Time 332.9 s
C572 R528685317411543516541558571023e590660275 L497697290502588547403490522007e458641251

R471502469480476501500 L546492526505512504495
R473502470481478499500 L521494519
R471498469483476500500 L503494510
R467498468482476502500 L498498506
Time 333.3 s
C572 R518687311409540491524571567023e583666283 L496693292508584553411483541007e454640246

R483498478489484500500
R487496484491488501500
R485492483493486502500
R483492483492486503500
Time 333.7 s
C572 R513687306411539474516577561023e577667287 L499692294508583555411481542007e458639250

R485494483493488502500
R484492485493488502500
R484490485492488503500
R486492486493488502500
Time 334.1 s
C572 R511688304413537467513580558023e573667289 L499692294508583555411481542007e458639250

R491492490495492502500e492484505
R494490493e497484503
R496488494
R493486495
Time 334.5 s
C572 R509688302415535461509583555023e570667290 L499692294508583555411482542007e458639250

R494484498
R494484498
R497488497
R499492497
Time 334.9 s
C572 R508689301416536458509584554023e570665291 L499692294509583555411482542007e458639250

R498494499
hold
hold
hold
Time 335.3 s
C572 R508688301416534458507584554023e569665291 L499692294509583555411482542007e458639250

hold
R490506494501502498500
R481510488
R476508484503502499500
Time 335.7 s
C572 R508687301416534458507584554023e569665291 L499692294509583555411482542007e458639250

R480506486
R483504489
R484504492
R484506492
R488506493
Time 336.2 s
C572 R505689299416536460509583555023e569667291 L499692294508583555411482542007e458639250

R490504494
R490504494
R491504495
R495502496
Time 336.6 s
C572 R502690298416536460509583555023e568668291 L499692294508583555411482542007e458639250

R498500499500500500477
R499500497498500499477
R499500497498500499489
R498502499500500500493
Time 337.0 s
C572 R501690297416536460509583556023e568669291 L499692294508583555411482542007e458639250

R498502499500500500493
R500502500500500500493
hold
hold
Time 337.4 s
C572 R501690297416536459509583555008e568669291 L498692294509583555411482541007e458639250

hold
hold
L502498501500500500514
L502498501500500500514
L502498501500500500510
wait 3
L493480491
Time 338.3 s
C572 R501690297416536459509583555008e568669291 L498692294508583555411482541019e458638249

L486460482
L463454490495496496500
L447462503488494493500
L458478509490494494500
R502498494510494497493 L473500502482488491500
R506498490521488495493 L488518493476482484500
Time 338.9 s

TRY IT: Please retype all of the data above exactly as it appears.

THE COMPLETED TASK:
Time 332.9 s
C572 R528685317411543516541558571023e590660275 L497697290502588547403490522007e458641251

R471502469480476501500 L546492526505512504495
R473502470481478499500 L521494519
R471498469483476500500 L503494510
R467498468482476502500 L498498506
Time 333.3 s
C572 R518687311409540491524571567023e583666283 L496693292508584553411483541007e454640246

R483498478489484500500
R487496484491488501500
R485492483493486502500
R483492483492486503500
Time 333.7 s
C572 R513687306411539474516577561023e577667287 L499692294508583555411481542007e458639250

R485494483493488502500
R484492485493488502500
R484490485492488503500
R486492486493488502500
Time 334.1 s
C572 R511688304413537467513580558023e573667289 L499692294508583555411481542007e458639250

R491492490495492502500e492484505
R494490493e497484503
R496488494
R493486495
Time 334.5 s
C572 R509688302415535461509583555023e570667290 L499692294508583555411482542007e458639250

R494484498
R494484498
R497488497
R499492497
Time 334.9 s
C572 R508689301416536458509584554023e570665291 L499692294509583555411482542007e458639250

R498494499
hold
hold
hold
Time 335.3 s
C572 R508688301416534458507584554023e569665291 L499692294509583555411482542007e458639250

hold
R490506494501502498500
R481510488
R476508484503502499500
Time 335.7 s
C572 R508687301416534458507584554023e569665291 L499692294509583555411482542007e458639250

R480506486
R483504489
R484504492
R484506492
R488506493
Time 336.2 s
C572 R505689299416536460509583555023e569667291 L499692294508583555411482542007e458639250

R490504494
R490504494
R491504495
R495502496
Time 336.6 s
C572 R502690298416536460509583555023e568668291 L499692294508583555411482542007e458639250

R498500499500500500477
R499500497498500499477
R499500497498500499489
R498502499500500500493
Time 337.0 s
C572 R501690297416536460509583556023e568669291 L499692294508583555411482542007e458639250

R498502499500500500493
R500502500500500500493
hold
hold
Time 337.4 s
C572 R501690297416536459509583555008e568669291 L498692294509583555411482541007e458639250

hold
hold
L502498501500500500514
L502498501500500500514
L502498501500500500510
wait 3
L493480491
Time 338.3 s
C572 R501690297416536459509583555008e568669291 L498692294508583555411482541019e458638249

L486460482
L463454490495496496500
L447462503488494493500
L458478509490494494500
R502498494510494497493 L473500502482488491500
R506498490521488495493 L488518493476482484500
Time 338.9 s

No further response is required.